Both your error and the OP's error is in imagining that the same people are saying both things. The "community" fallacy, which has been around for about 10 years now, that pretends that people with something in common (e.g. "uses HN") are somehow a community that thinks identically is completely wrong.

Actually, it's some of the same people. I won't name names, but there are a lot of AI skeptics on this site who loudly and prominently comment on every AI story. And if you look at their posting histories you'll see the exact type of goalpost-shifting the parent commenter is talking about.

You see it elsewhere as well. There's now a cottage industry (with visible members like Ed Zitron) who have made a career out of creating and selling anti-AI content. At first they were complaining that AI lies constantly. As AI got better, they shifted to other talking points.

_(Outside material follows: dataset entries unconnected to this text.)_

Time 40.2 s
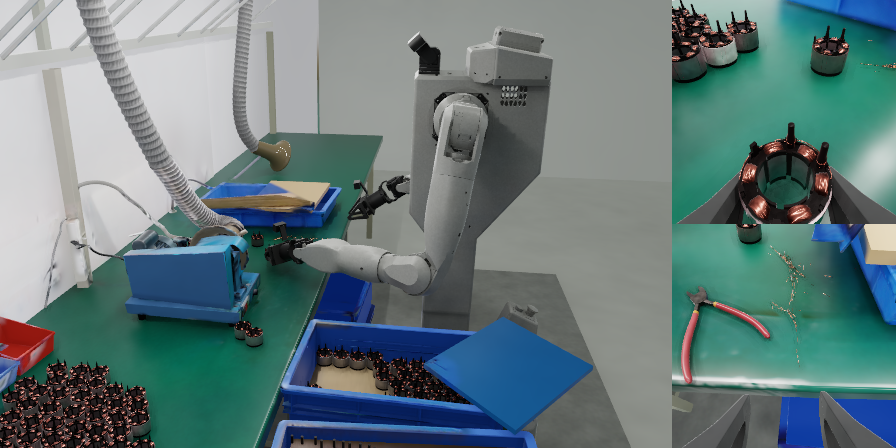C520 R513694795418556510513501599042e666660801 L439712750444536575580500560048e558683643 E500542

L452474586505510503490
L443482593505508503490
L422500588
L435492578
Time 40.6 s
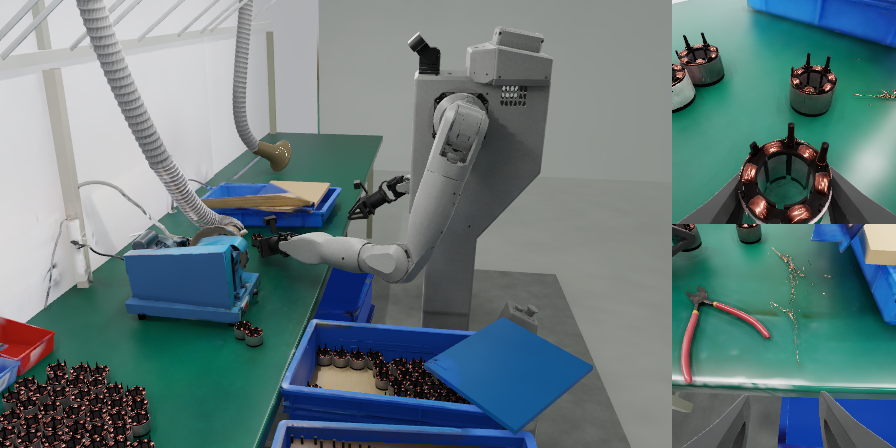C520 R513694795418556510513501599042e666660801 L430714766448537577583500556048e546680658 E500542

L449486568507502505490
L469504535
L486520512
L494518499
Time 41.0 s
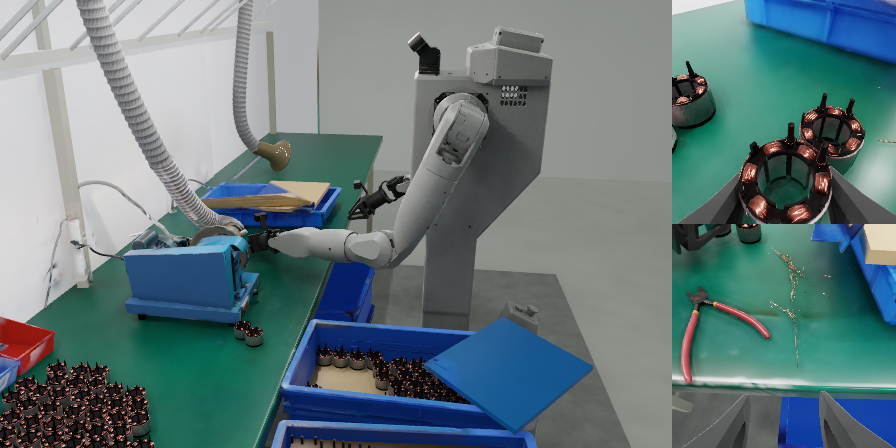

There are 8 billion people on the planet. You can find a seemingly large group of people who believe anything. That doesn't mean the group exists in a way that's worth talking about.

> There's now a cottage industry (with visible members like Ed Zitron) who have made a career out of creating and selling anti-AI content

I can't believe that Ed Zitron, who I just looked up, has made a career out of creating and selling anti-AI content. He's 40. He cannot have been doing that for very long.

> At first they were complaining that AI lies constantly. As AI got better, they shifted to other talking points.

Calling the truth "complaining" seems more revealing of you than them. If the AI was lying constantly, they weren't "complaining". They were telling the truth. Once the AI stopped lying so much, they stopped saying that as keeping on saying it would no longer be true. But there are still other issues to talk about. That's...right? Isn't it?